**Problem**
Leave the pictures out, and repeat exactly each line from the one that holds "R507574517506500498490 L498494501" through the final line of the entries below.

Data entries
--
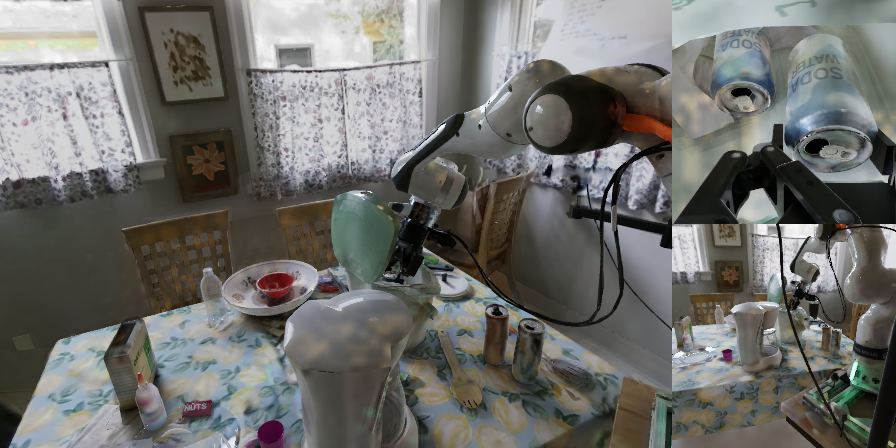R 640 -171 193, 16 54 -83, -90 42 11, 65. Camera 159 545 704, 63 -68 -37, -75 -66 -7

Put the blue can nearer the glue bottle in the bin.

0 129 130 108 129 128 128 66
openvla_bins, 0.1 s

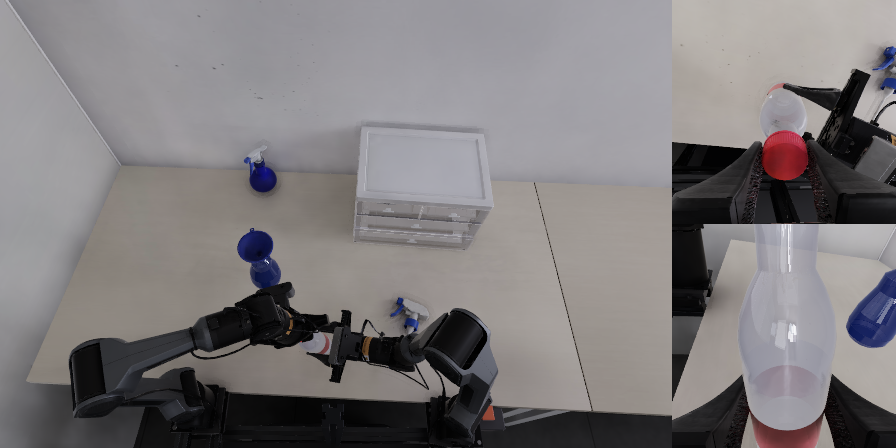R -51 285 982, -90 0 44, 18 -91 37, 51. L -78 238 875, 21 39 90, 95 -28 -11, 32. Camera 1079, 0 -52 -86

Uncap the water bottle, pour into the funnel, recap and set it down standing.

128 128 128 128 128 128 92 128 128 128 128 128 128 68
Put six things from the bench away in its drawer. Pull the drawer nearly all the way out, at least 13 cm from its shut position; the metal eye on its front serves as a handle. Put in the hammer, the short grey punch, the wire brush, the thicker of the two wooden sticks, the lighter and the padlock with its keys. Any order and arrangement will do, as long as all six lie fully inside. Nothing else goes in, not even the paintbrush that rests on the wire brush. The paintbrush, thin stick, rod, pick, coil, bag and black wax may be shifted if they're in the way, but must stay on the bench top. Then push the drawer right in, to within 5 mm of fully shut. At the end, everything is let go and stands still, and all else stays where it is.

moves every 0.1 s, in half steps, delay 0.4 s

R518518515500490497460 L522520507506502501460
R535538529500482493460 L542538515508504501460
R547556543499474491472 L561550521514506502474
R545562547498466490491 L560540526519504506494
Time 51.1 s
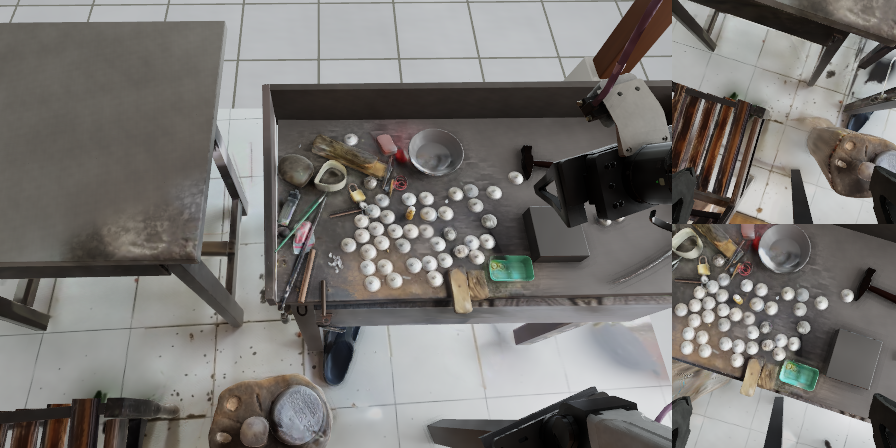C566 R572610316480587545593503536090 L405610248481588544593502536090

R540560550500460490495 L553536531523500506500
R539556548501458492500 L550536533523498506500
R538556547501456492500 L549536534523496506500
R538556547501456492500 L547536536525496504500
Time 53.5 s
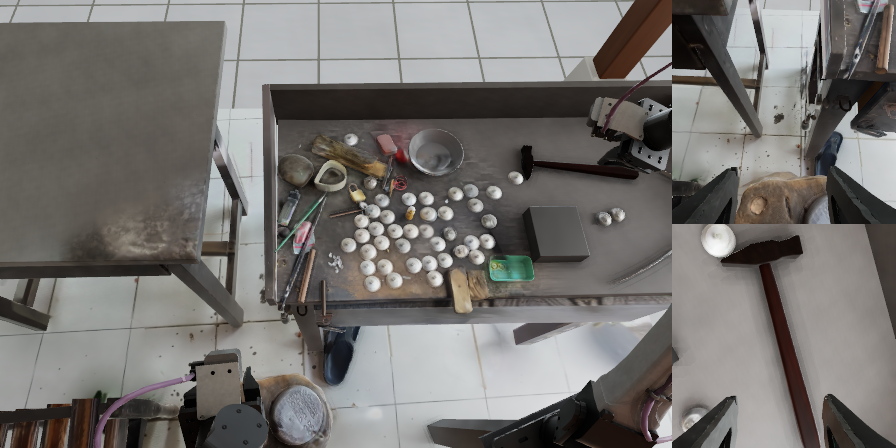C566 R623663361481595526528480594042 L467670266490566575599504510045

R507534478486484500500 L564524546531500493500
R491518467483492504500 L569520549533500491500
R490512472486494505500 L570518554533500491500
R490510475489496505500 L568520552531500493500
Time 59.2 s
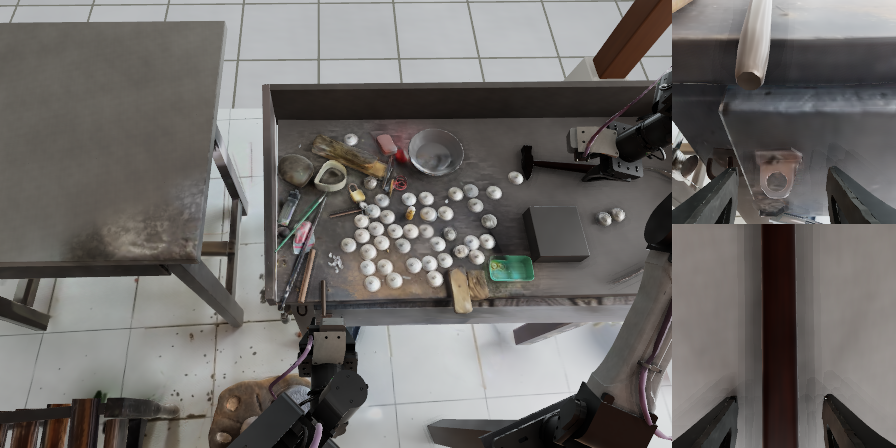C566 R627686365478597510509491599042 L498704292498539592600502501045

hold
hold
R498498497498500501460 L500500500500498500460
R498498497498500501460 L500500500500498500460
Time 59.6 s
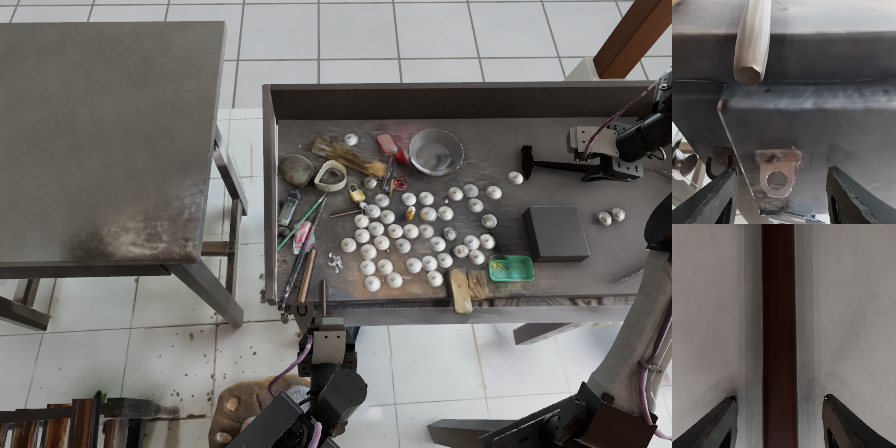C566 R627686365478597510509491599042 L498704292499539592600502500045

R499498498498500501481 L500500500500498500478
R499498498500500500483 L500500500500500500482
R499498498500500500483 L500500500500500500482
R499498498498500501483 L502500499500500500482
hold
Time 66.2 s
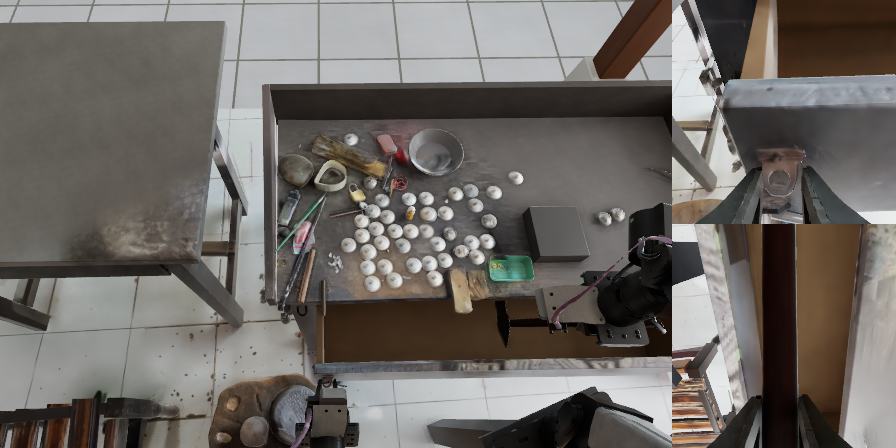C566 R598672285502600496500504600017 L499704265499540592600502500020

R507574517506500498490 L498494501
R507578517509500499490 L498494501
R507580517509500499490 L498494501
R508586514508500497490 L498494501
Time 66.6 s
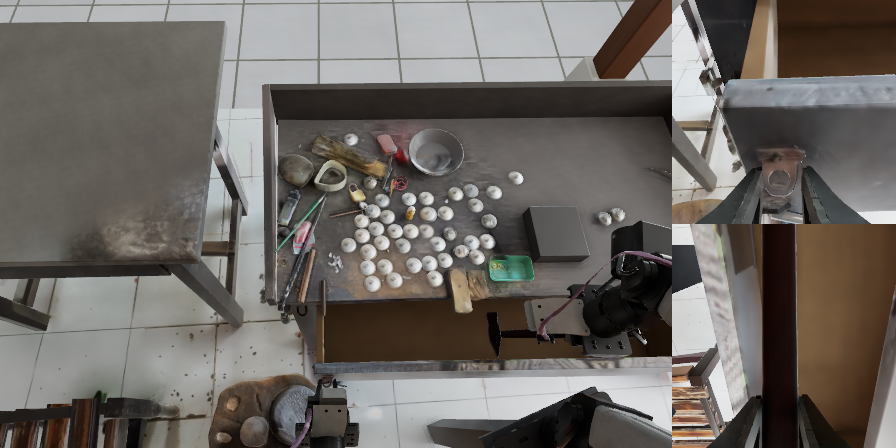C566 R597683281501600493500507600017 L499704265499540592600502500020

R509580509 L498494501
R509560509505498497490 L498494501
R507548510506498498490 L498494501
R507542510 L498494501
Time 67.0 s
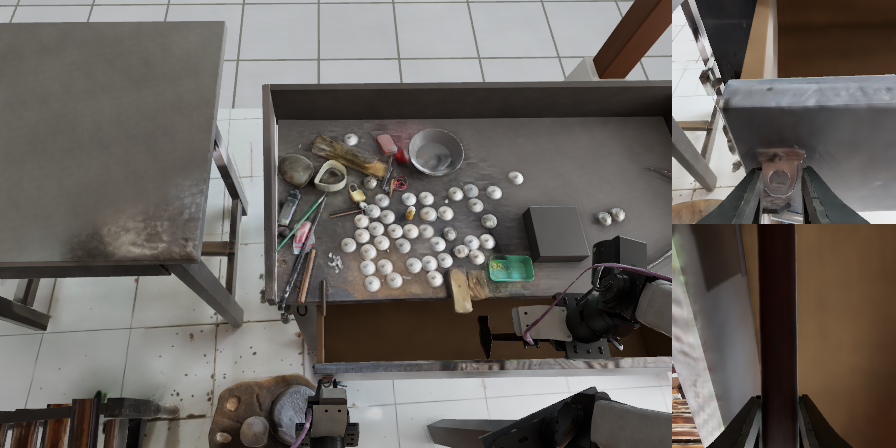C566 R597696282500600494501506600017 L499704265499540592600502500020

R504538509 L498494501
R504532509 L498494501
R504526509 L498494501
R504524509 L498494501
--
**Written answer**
R507574517506500498490 L498494501
R507578517509500499490 L498494501
R507580517509500499490 L498494501
R508586514508500497490 L498494501
Time 66.6 s
C566 R597683281501600493500507600017 L499704265499540592600502500020

R509580509 L498494501
R509560509505498497490 L498494501
R507548510506498498490 L498494501
R507542510 L498494501
Time 67.0 s
C566 R597696282500600494501506600017 L499704265499540592600502500020

R504538509 L498494501
R504532509 L498494501
R504526509 L498494501
R504524509 L498494501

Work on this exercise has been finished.